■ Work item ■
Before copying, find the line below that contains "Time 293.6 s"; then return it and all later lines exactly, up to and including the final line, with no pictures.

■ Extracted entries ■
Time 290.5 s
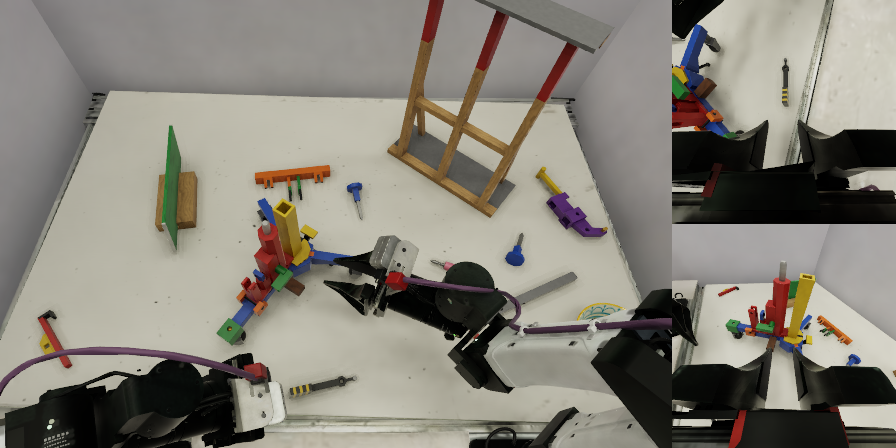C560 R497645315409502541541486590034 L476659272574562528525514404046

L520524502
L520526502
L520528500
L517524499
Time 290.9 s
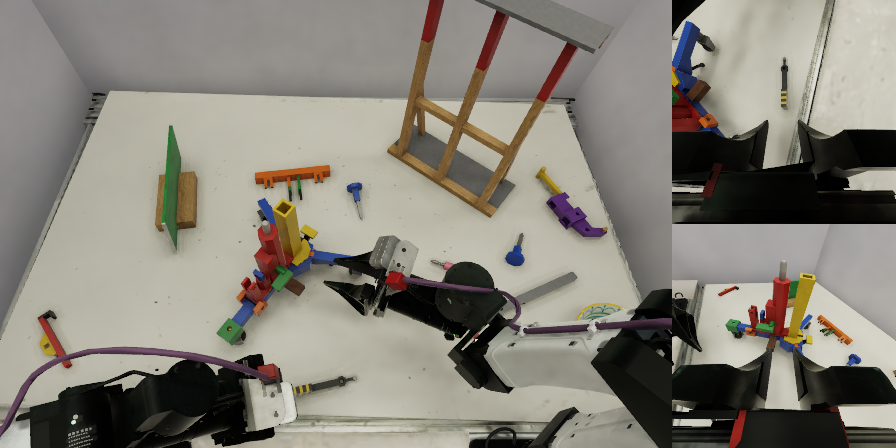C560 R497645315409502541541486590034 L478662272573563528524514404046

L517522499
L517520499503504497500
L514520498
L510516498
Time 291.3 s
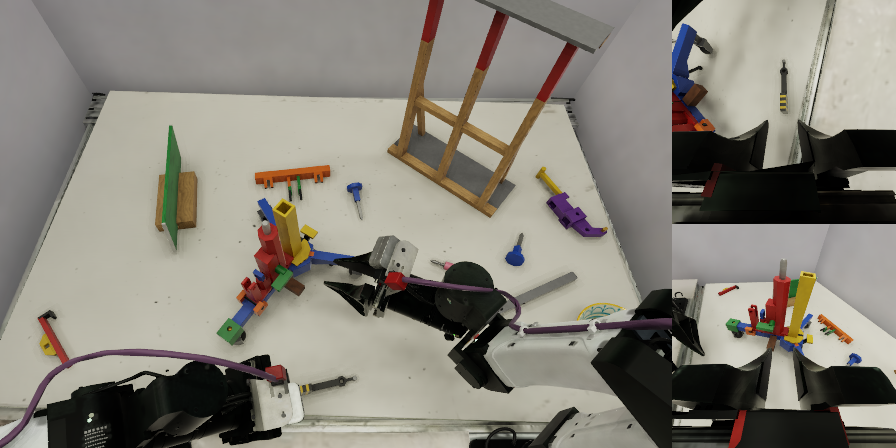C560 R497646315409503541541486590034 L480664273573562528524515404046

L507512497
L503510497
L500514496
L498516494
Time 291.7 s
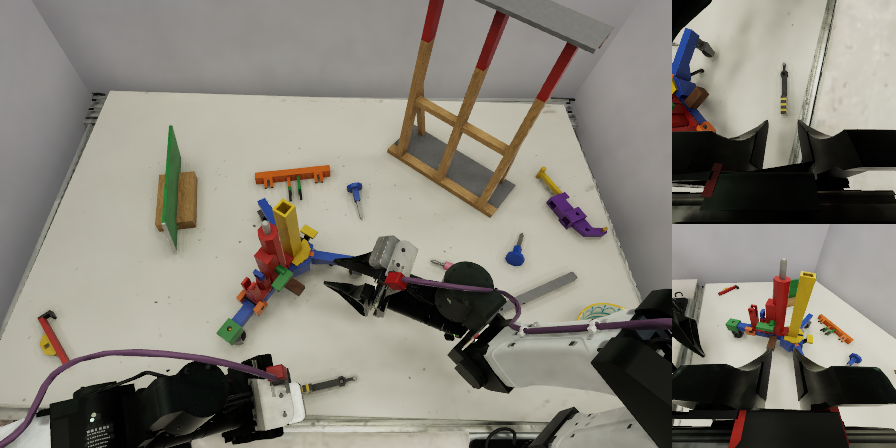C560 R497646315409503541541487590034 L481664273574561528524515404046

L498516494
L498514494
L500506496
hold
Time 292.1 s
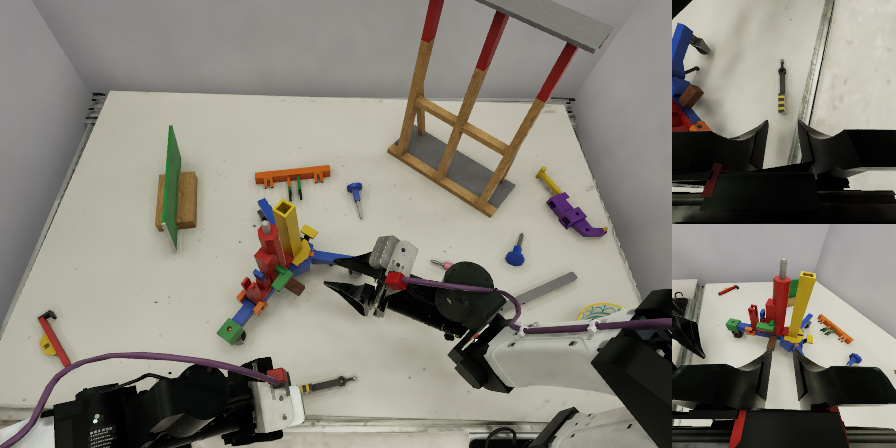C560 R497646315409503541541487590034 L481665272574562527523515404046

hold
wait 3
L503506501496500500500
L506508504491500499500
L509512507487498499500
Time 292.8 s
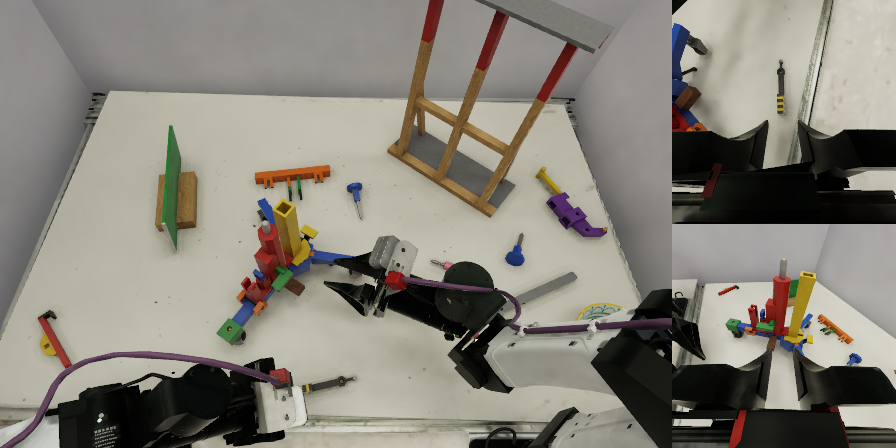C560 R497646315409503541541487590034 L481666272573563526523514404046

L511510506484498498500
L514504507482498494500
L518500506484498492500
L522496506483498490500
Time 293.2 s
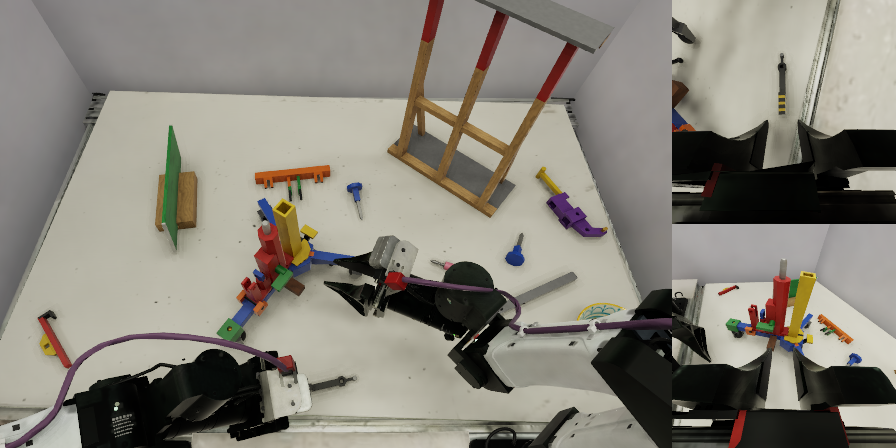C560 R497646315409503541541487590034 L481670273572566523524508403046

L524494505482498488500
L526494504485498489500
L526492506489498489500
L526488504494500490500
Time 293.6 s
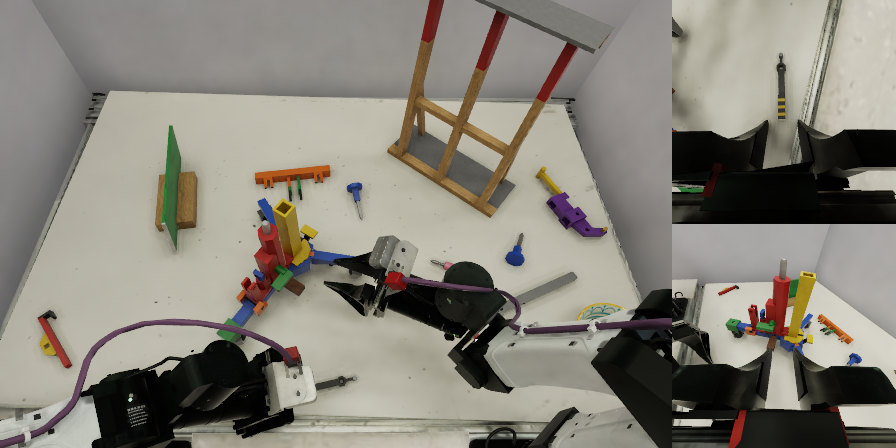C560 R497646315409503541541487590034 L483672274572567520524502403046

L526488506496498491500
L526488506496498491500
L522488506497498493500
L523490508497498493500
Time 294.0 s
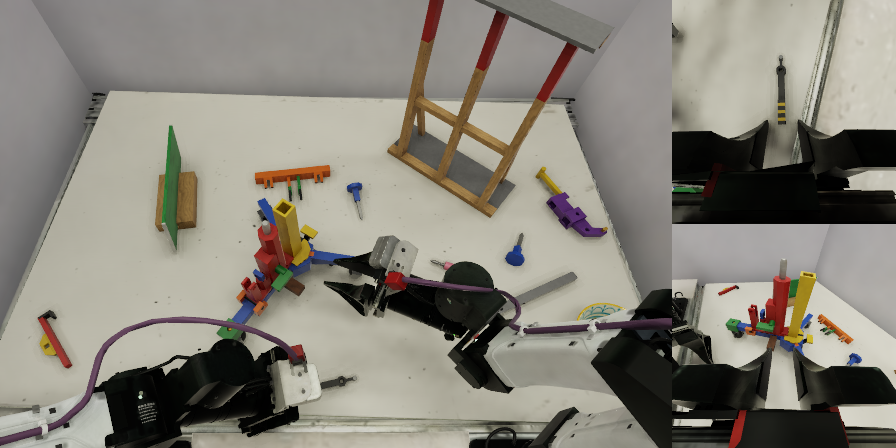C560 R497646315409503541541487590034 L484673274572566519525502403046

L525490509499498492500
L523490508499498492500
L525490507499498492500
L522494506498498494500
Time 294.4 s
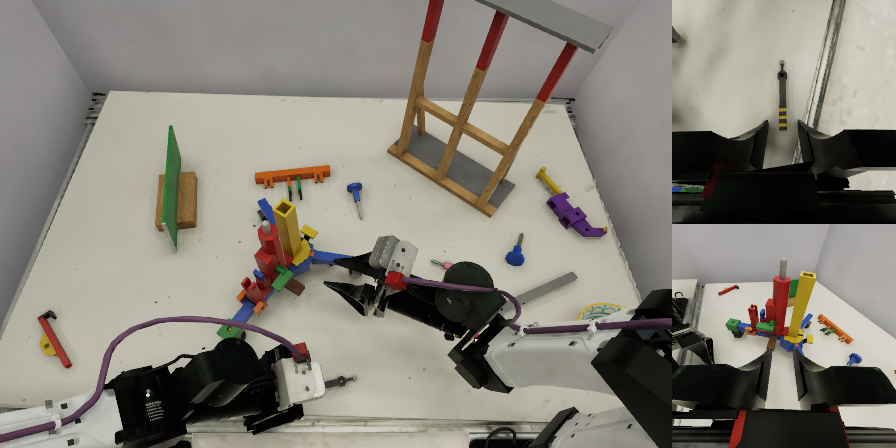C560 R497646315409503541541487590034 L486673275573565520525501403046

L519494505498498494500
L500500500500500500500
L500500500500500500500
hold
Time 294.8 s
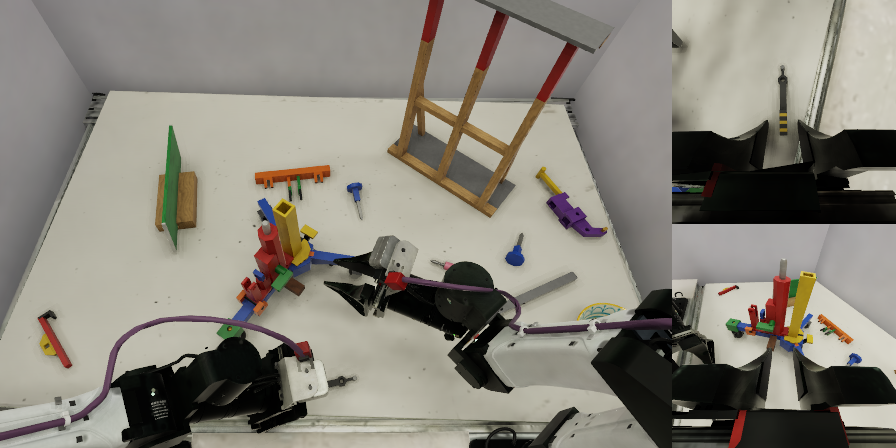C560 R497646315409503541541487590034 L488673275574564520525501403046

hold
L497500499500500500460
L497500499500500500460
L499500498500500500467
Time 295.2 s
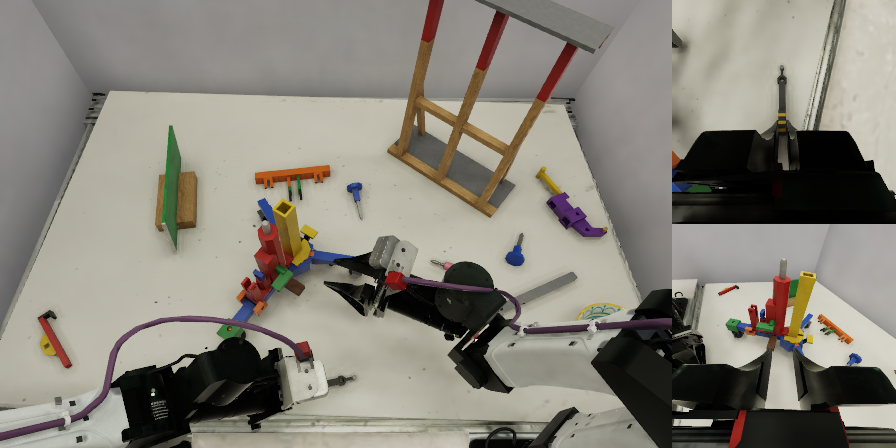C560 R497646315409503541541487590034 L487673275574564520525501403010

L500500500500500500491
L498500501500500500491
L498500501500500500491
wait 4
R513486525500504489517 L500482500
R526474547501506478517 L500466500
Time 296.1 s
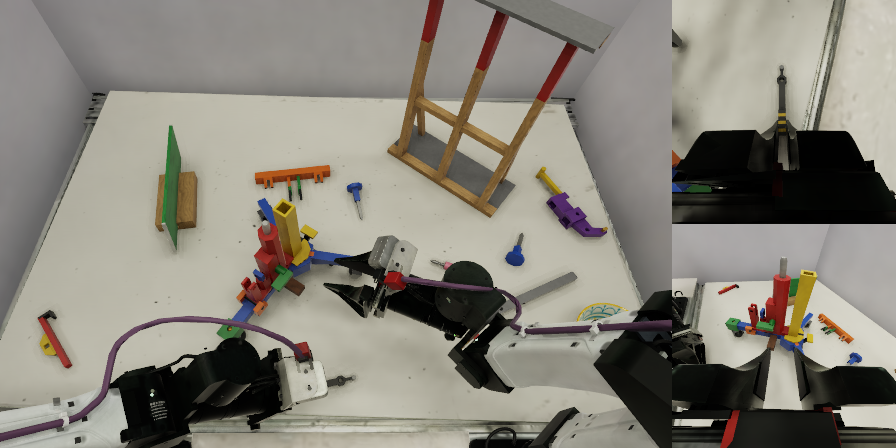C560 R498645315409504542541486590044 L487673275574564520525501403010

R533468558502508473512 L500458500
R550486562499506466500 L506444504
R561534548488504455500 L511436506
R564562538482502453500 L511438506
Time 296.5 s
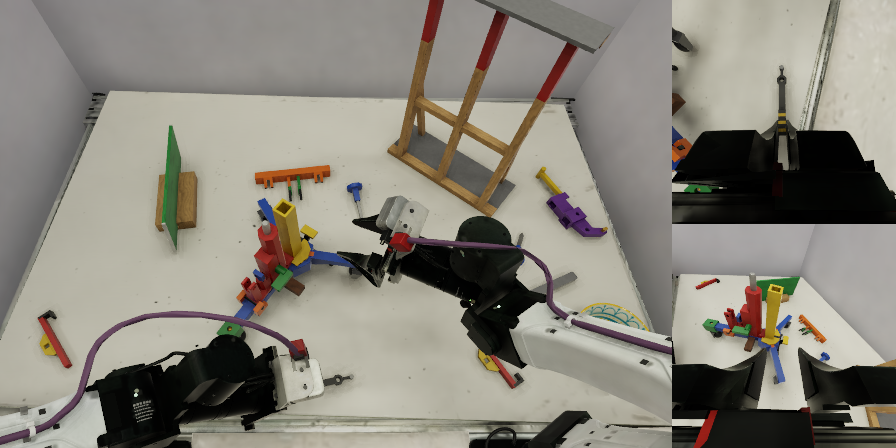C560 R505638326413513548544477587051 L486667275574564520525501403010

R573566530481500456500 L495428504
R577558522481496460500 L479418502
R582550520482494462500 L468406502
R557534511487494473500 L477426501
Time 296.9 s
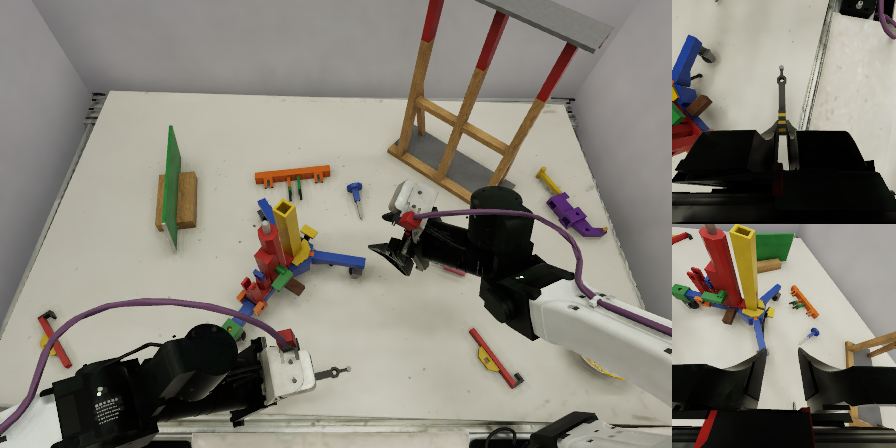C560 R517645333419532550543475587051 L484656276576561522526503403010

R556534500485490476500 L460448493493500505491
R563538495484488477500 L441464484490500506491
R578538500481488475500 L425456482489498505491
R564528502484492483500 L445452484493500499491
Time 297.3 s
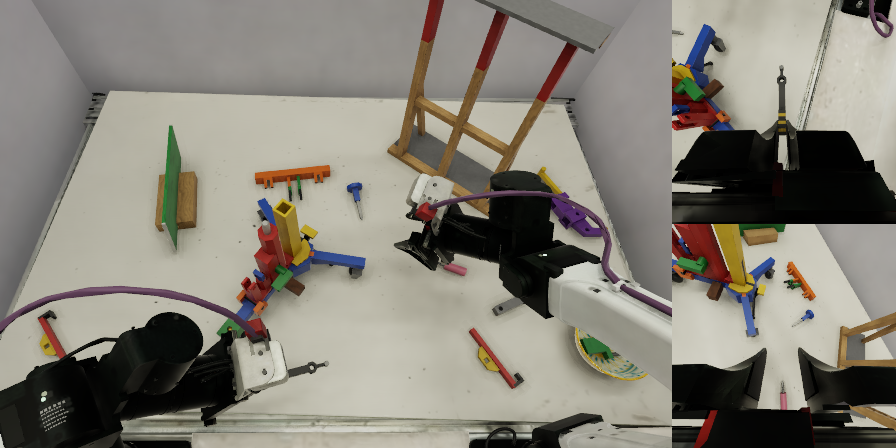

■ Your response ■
Time 293.6 s
C560 R497646315409503541541487590034 L483672274572567520524502403046

L526488506496498491500
L526488506496498491500
L522488506497498493500
L523490508497498493500
Time 294.0 s
C560 R497646315409503541541487590034 L484673274572566519525502403046

L525490509499498492500
L523490508499498492500
L525490507499498492500
L522494506498498494500
Time 294.4 s
C560 R497646315409503541541487590034 L486673275573565520525501403046

L519494505498498494500
L500500500500500500500
L500500500500500500500
hold
Time 294.8 s
C560 R497646315409503541541487590034 L488673275574564520525501403046

hold
L497500499500500500460
L497500499500500500460
L499500498500500500467
Time 295.2 s
C560 R497646315409503541541487590034 L487673275574564520525501403010

L500500500500500500491
L498500501500500500491
L498500501500500500491
wait 4
R513486525500504489517 L500482500
R526474547501506478517 L500466500
Time 296.1 s
C560 R498645315409504542541486590044 L487673275574564520525501403010

R533468558502508473512 L500458500
R550486562499506466500 L506444504
R561534548488504455500 L511436506
R564562538482502453500 L511438506
Time 296.5 s
C560 R505638326413513548544477587051 L486667275574564520525501403010

R573566530481500456500 L495428504
R577558522481496460500 L479418502
R582550520482494462500 L468406502
R557534511487494473500 L477426501
Time 296.9 s
C560 R517645333419532550543475587051 L484656276576561522526503403010

R556534500485490476500 L460448493493500505491
R563538495484488477500 L441464484490500506491
R578538500481488475500 L425456482489498505491
R564528502484492483500 L445452484493500499491
Time 297.3 s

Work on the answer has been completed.